With CorpsAfrica/Rwanda methodology, I believe that changing the daily lives of the targeted communities will only come by changing our behaviors and social practices as Volunteers. This is what I summed up on one of the regular days when I shared my experience and information with the local population. On the day that marks Independence Day in Morocco on November 18th, I was among the days when I felt nostalgic for my country and for celebrating that day with my friends and family. However, I wanted to be an expatriate in Rwanda, where I am embarking on a new humanitarian and social venture.

On the 18th on my site, there is a weekly meeting of local people, where they discuss the most important activities they’ve worked on in the past weeks, and they propose new ideas that always have to do with moving people and doing volunteer work daily that would at least contribute to the development of their village in terms of infrastructure and hand-to-hand assistance between families.

In addition, they adopted a strategy that I find to be one of the most important contributing factors to their situation, which is a strategy of providing financial resources (saving money), where each member of the community places a certain amount of money in less than 1 dollar per individual village, and every week I find them saving more than 35 dollars or less depending on who is participating in this strategy.

There were only 14 people in attendance at this weekly event, the majority of whom were young women between the ages of 23 and 31. It is not as usual that the number of attendees is lower than it is today, as in most cases it is 30 to 50 people of different races and ages. This is because the rainfall prevented many of them from attending.

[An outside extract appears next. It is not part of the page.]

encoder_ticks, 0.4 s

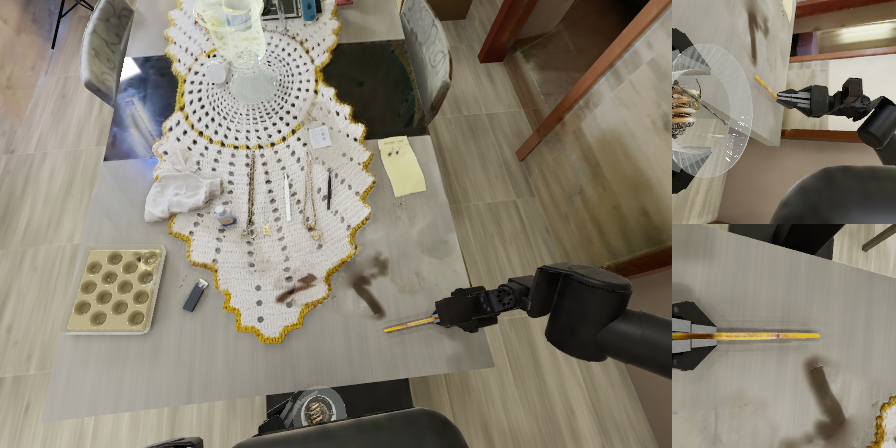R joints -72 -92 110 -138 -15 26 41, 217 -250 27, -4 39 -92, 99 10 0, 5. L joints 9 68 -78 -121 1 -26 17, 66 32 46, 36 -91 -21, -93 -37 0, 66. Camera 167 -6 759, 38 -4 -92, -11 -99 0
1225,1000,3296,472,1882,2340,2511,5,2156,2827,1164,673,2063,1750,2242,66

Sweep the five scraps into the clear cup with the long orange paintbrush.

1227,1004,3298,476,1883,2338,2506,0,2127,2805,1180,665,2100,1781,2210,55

The weather did not prevent them from attending, but came at the agreed time, filled with positive energy and a collective spirit that I have never seen before in such an atmosphere.

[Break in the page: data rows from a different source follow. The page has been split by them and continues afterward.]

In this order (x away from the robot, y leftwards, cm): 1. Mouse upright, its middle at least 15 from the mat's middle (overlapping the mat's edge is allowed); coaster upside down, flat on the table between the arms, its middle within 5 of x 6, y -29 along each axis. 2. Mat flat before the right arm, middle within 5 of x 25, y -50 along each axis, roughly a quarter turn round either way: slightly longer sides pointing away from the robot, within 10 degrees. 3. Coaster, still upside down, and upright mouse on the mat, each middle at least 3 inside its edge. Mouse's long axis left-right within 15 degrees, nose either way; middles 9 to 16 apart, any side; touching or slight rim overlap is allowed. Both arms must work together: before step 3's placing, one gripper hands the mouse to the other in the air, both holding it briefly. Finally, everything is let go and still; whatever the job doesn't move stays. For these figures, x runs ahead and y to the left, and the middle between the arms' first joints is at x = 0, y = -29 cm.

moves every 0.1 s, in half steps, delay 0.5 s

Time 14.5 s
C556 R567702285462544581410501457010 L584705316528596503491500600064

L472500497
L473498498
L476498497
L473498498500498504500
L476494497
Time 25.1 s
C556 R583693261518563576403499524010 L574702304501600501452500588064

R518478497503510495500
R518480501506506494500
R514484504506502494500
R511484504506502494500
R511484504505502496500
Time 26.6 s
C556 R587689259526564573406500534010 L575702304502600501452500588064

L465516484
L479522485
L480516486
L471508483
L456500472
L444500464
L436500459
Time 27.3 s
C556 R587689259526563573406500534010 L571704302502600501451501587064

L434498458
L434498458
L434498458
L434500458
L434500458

After their weekly trajectory of saving money  ($25 in this time) stored for their development, I noticed that it was an appropriate opportunity to organize the most important approaches that CorpsAfrica/Rwanda was working on in identifying its geographically targeted, demographically and resourced area, among others. which is Community Mapping.

The first thing I did was to define this approach and explain its stages and importance in understanding the current state of the present group, where they first started to map the village, organize the infrastructure, the public and health facilities, and identify the houses where they live, as well as the green areas where they will be available, in a collective and consensual spirit, exchanging ideas in all respects, not in terms of drawing, using the appropriate colors for the facilities. I was amazed and learned a lot from how the community has discovered assets that it has and needs for sustainable development.

Community mapping approaches with people on my site have changed a whole bunch of everyday thoughts and practices that I have been putting out my energy on with no result. Human-Centered Design and Asset Based Community Development approaches are the keys to unlocking the community’s potential.

Finally, I think, in my opinion, the other country where CorpsAfrica is based, has to learn from the experience of CorpsAfrica/Rwanda Volunteers, and how CorpsAfrica/Rwanda is working to frame young people and make them understand the importance of changing their attitudes and practices before thinking about changing the targeted communities. So community mapping with acting means impressive development.